Description of problem: strace sometimes hangs during detaching from a multithreaded application during CTRL-C of strace itself. As a sideeffects in some cases the multithreaded application gets Stopped (T, by SIGSTOP) and needs to be sent `kill -CONT'. Shell prints: [1]+ Stopped appname args Version-Release number of selected component (if applicable): strace-4.5.15-1.el5.ia64 kernel-2.6.18-8.el5.ia64 How reproducible: The application Stopped (T) state always - see also Bug 240961. The strace hang best/only reproduced on ia64, in about 10% of testruns. Steps to Reproduce: 1. gcc -o mt3-tkill mt3-tkill.c -Wall -ggdb2 -pthread 2. ./mt3-tkill 3. On other console: strace -o /tmp/x -f -p `pidof mt3-tkill' Actual results: Process 13968 attached with 64 threads - interrupt to quit Process 13907 detached ... Process 13905 detached [HANG] Expected results: Process 13968 attached with 64 threads - interrupt to quit Process 13907 detached ... Process 13900 detached [EXIT] Additional info: The process being traced gets into state: /proc/12664/task/12664/status:State: S (sleeping) /proc/12664/task/12665/status:State: T (tracing stop) ... /proc/12664/task/12730/status:State: T (tracing stop) with STRACE in state: #0 0xa000000000010641 in __kernel_syscall_via_break () #1 0x2000000000162fe0 in wait4 () from /lib/tls/libc.so.6.1 #2 0x4000000000008420 in detach (tcp=0x600000000001c050, sig=0) at strace.c:1337 1337 if (wait4(tcp->pid, &status, __WALL, NULL) < 0) { #3 0x40000000000093b0 in cleanup () at strace.c:1516 #4 0x4000000000006ea0 in main (argc=6, argv=0x60000fffffff9f18) at strace.c:803 - STRACE sends SIGSTOP to the process thread group leader but never receives it back through wait4(). Testcase contains workaround of Linux kernel Bug leaking ERESTARTNOINTR to the userland, it is present on some older Linux kernel variants around 2.6.9. This Linux kernel problem otherwise does not affect this Bug.
Created attachment 155244 [details] Testcase.
Created attachment 155246 [details] Bugfix.

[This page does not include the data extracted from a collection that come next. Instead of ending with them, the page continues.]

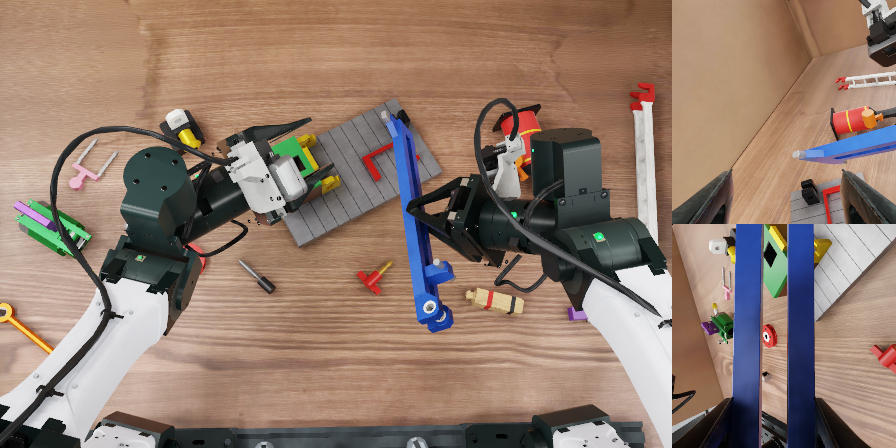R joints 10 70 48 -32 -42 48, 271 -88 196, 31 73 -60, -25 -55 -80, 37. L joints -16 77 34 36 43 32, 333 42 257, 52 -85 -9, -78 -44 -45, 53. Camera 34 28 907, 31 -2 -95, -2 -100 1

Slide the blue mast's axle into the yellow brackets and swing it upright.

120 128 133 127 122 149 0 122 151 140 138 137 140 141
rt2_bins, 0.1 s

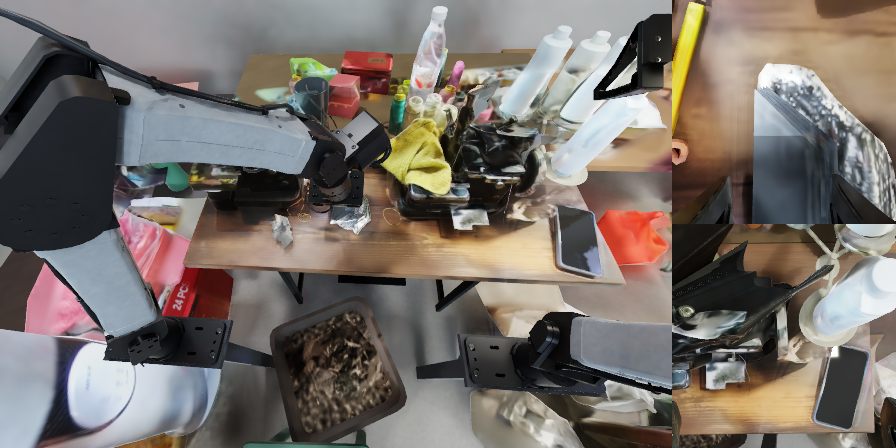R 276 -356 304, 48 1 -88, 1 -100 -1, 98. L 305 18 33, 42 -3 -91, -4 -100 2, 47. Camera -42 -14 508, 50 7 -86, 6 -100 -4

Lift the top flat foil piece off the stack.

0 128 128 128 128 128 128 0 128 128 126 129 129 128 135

The problem occurs due to kill() may choose arbitrarily the target task of the process group while we later wait just on one specific TID. PID process waits become TID task specific waits for process under ptrace(2). [ Roland McGrath originally provided this useful info. ] Unfortunately the POSIX specification does not seem to mention this behavior: http://www.opengroup.org/onlinepubs/009695399/functions/kill.html This paragraph talks only about kill (getpid (), ...): If the value of pid causes sig to be generated for the sending process, and if sig is not blocked for the calling thread and if no other thread has sig unblocked or is waiting in a sigwait() function for sig, either sig or at least one pending unblocked signal shall be delivered to the sending thread before kill() returns.
Created attachment 155329 [details] Bugfix updated according to the Roland's comments.
Created attachment 155354 [details] Bugfix update #2 according to the Roland's comments.
Fixed in Rawhide strace-4.5.16-1.fc8: * Fri Aug 3 2007 Roland McGrath <roland> - 4.5.16-1 - fix multithread issues (#240962, [...]) and upstream: 2007-05-24 Jan Kratochvil <jan.kratochvil> * strace.c [LINUX] (my_tgkill): New macro. [LINUX] (detach): Use my_tgkill () instead of kill(2). Fixes RH#240962.
strace-4.5.16-1.fc7 has been pushed to the Fedora 7 stable repository. If problems still persist, please make note of it in this bug report.